Im Urlaub zu erkranken nervt immer, auch in Begleitung. Aber wenn man sich vor Magenschmerzen kaum aus dem Bett bewegen kann und dann nicht mal jemand da ist, der Medikamente besorgt, ist besser eine gut bestückte Notfallapotheke in Reichweite. Und man muss sich mit einer Erkenntnis anfreunden: Auch der eigenständigste Mensch muss mal jemanden um Beistand bitten. Dafür kann er die Erfahrung machen, dass viele Menschen spontan sehr hilfsbereit sind.

Also besser nicht allein reisen?

Doch, auf jeden Fall! Mehr als zwei Jahre lang war ich nicht mehr allein unterwegs. Und langsam werde ich unruhig.

Ob auf dem Roller durch Lombok, beim Wochenend-Trip in Wien oder mit dem Rucksack quer durch Australien: Alleinreisen ist anstrengend, aber auch eine Bereicherung.

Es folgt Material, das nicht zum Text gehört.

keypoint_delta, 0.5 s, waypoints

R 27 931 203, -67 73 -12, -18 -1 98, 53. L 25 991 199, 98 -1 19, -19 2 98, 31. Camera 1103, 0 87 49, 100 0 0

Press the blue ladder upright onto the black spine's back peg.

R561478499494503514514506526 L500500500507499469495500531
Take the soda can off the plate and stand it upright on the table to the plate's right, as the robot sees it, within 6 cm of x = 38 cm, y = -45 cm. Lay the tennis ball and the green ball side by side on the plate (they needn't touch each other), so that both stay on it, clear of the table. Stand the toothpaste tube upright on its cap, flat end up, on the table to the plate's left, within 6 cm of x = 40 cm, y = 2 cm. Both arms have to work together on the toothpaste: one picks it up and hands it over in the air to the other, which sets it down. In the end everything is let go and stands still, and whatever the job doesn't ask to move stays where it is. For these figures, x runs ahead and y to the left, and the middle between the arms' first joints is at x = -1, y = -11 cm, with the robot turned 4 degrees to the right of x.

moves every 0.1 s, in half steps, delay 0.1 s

Weil man sich auf niemanden einstellen muss, weil man Menschen ganz anders begegnet als in Begleitung und weil man sich niemandem gegenüber rechtfertigen muss. Diese Freiheit und der Abstand zu allem können unglaublich bereichernd sein - ja, sogar süchtig machen. Und die sechs Herausforderungen lassen sich von Reise zu Reise leichter meistern.

Dieser Text ist zuerst am 7.2.2019 erschienen.